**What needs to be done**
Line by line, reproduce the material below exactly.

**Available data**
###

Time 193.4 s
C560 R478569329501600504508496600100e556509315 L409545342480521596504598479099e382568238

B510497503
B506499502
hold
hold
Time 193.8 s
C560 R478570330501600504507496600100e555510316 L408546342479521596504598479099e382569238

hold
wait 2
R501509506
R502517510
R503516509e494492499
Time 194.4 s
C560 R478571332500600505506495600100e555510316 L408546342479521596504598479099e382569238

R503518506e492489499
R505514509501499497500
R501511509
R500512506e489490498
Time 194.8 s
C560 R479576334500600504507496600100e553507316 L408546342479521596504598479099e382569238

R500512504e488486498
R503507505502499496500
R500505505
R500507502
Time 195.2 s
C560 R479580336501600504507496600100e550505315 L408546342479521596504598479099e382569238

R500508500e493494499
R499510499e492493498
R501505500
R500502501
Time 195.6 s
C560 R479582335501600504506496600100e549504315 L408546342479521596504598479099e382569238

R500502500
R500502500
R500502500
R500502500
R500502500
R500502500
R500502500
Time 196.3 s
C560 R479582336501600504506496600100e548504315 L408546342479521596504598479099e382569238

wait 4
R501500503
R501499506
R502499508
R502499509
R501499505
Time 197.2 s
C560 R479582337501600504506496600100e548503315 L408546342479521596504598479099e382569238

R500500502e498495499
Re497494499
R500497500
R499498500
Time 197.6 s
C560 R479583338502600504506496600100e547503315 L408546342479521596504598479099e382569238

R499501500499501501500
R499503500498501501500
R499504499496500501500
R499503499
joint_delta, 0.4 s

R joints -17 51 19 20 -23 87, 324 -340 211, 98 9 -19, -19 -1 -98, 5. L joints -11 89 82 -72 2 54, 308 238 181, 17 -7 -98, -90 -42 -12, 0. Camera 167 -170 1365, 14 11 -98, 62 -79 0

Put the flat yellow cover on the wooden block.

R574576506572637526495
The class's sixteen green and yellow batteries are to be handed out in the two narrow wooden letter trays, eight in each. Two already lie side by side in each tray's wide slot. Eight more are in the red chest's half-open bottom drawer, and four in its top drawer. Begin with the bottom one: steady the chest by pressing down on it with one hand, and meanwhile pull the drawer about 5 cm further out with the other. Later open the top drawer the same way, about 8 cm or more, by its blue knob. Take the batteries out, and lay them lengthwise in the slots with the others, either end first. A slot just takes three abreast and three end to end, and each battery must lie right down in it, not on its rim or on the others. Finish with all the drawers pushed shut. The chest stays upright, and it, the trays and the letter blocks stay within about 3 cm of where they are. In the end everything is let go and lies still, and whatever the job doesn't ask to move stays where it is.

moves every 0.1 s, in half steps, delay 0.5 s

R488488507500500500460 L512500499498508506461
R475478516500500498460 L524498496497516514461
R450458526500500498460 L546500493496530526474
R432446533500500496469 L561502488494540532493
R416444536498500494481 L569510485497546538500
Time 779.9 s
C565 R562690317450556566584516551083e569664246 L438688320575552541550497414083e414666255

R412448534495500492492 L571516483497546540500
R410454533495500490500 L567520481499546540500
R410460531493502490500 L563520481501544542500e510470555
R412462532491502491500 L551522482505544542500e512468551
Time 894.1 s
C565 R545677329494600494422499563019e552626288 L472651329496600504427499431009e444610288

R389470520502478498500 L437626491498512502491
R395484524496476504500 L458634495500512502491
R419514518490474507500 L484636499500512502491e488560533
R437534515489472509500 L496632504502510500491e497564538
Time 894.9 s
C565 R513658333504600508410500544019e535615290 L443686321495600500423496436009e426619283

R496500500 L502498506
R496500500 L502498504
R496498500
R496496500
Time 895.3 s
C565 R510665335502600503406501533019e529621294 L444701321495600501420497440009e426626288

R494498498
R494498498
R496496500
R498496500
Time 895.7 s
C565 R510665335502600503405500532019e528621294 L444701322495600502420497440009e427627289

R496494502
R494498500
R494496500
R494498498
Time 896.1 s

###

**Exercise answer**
Time 193.4 s
C560 R478569329501600504508496600100e556509315 L409545342480521596504598479099e382568238

B510497503
B506499502
hold
hold
Time 193.8 s
C560 R478570330501600504507496600100e555510316 L408546342479521596504598479099e382569238

hold
wait 2
R501509506
R502517510
R503516509e494492499
Time 194.4 s
C560 R478571332500600505506495600100e555510316 L408546342479521596504598479099e382569238

R503518506e492489499
R505514509501499497500
R501511509
R500512506e489490498
Time 194.8 s
C560 R479576334500600504507496600100e553507316 L408546342479521596504598479099e382569238

R500512504e488486498
R503507505502499496500
R500505505
R500507502
Time 195.2 s
C560 R479580336501600504507496600100e550505315 L408546342479521596504598479099e382569238

R500508500e493494499
R499510499e492493498
R501505500
R500502501
Time 195.6 s
C560 R479582335501600504506496600100e549504315 L408546342479521596504598479099e382569238

R500502500
R500502500
R500502500
R500502500
R500502500
R500502500
R500502500
Time 196.3 s
C560 R479582336501600504506496600100e548504315 L408546342479521596504598479099e382569238

wait 4
R501500503
R501499506
R502499508
R502499509
R501499505
Time 197.2 s
C560 R479582337501600504506496600100e548503315 L408546342479521596504598479099e382569238

R500500502e498495499
Re497494499
R500497500
R499498500
Time 197.6 s
C560 R479583338502600504506496600100e547503315 L408546342479521596504598479099e382569238

R499501500499501501500
R499503500498501501500
R499504499496500501500
R499503499
joint_delta, 0.4 s

R joints -17 51 19 20 -23 87, 324 -340 211, 98 9 -19, -19 -1 -98, 5. L joints -11 89 82 -72 2 54, 308 238 181, 17 -7 -98, -90 -42 -12, 0. Camera 167 -170 1365, 14 11 -98, 62 -79 0

Put the flat yellow cover on the wooden block.

R574576506572637526495
The class's sixteen green and yellow batteries are to be handed out in the two narrow wooden letter trays, eight in each. Two already lie side by side in each tray's wide slot. Eight more are in the red chest's half-open bottom drawer, and four in its top drawer. Begin with the bottom one: steady the chest by pressing down on it with one hand, and meanwhile pull the drawer about 5 cm further out with the other. Later open the top drawer the same way, about 8 cm or more, by its blue knob. Take the batteries out, and lay them lengthwise in the slots with the others, either end first. A slot just takes three abreast and three end to end, and each battery must lie right down in it, not on its rim or on the others. Finish with all the drawers pushed shut. The chest stays upright, and it, the trays and the letter blocks stay within about 3 cm of where they are. In the end everything is let go and lies still, and whatever the job doesn't ask to move stays where it is.

moves every 0.1 s, in half steps, delay 0.5 s

R488488507500500500460 L512500499498508506461
R475478516500500498460 L524498496497516514461
R450458526500500498460 L546500493496530526474
R432446533500500496469 L561502488494540532493
R416444536498500494481 L569510485497546538500
Time 779.9 s
C565 R562690317450556566584516551083e569664246 L438688320575552541550497414083e414666255

R412448534495500492492 L571516483497546540500
R410454533495500490500 L567520481499546540500
R410460531493502490500 L563520481501544542500e510470555
R412462532491502491500 L551522482505544542500e512468551
Time 894.1 s
C565 R545677329494600494422499563019e552626288 L472651329496600504427499431009e444610288

R389470520502478498500 L437626491498512502491
R395484524496476504500 L458634495500512502491
R419514518490474507500 L484636499500512502491e488560533
R437534515489472509500 L496632504502510500491e497564538
Time 894.9 s
C565 R513658333504600508410500544019e535615290 L443686321495600500423496436009e426619283

R496500500 L502498506
R496500500 L502498504
R496498500
R496496500
Time 895.3 s
C565 R510665335502600503406501533019e529621294 L444701321495600501420497440009e426626288

R494498498
R494498498
R496496500
R498496500
Time 895.7 s
C565 R510665335502600503405500532019e528621294 L444701322495600502420497440009e427627289

R496494502
R494498500
R494496500
R494498498
Time 896.1 s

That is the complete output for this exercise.